Zircon in the Tasiuyak Gneiss formed at ~1850 Ma near the peak of the
Torngat Orogeny (M1 metamorphism). These M1 zircons were reheated during
contact heating at 1322 Ma (M2 metamorphism). U-Pb dating of M1 zircon,
using thermal ionization mass spectrometry (TIMS) and in situ sensitive high
resolution ion microprobe (SHRIMP) geochronology, tested whether temperatures
in the aureole exceeded the closure temperature for Pb diffusion in zircon. TIMS
analyses failed to resolve appreciable resetting towards 1322 Ma even in samples
that reached ~900 ºC. In contrast, high spatial resolution SHRIMP data revealed
that cores of M1 zircon in samples that reached temperatures >800 ºC are
significantly younger than rims. This reversal of core and rim ages implies that
Pb was preferentially lost from cores. This observation is hypothesized to be the
result of Pb migration during high-temperature recovery of lattice strain induced
by higher impurity concentrations (REE, P) in cores.
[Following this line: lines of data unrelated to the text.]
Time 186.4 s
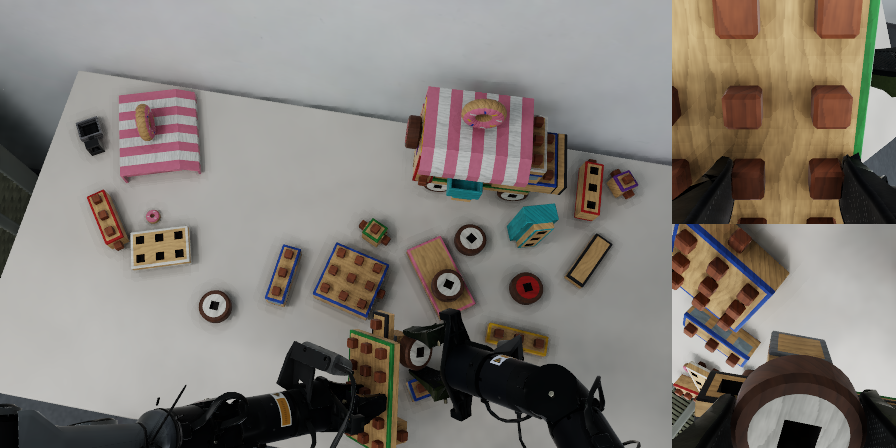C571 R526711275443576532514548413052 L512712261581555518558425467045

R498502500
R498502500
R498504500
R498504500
While M1 zircon suffered intracrystalline Pb diffusion during contact
heating, it did not react with the surrounding major mineral assemblage. In
contrast, low-Y monazite inclusions in M1 garnet were consumed as they were
exposed to the M2 coronas. New growth of high-Y monazite records both the age
and temperature of metamorphism in the aureole. Dissolution and new growth of
monazite occurred under anhydrous conditions, highlighting the potential use of
monazite as a high-temperature thermochronometer in granulites and ultra-hightemperature
rocks.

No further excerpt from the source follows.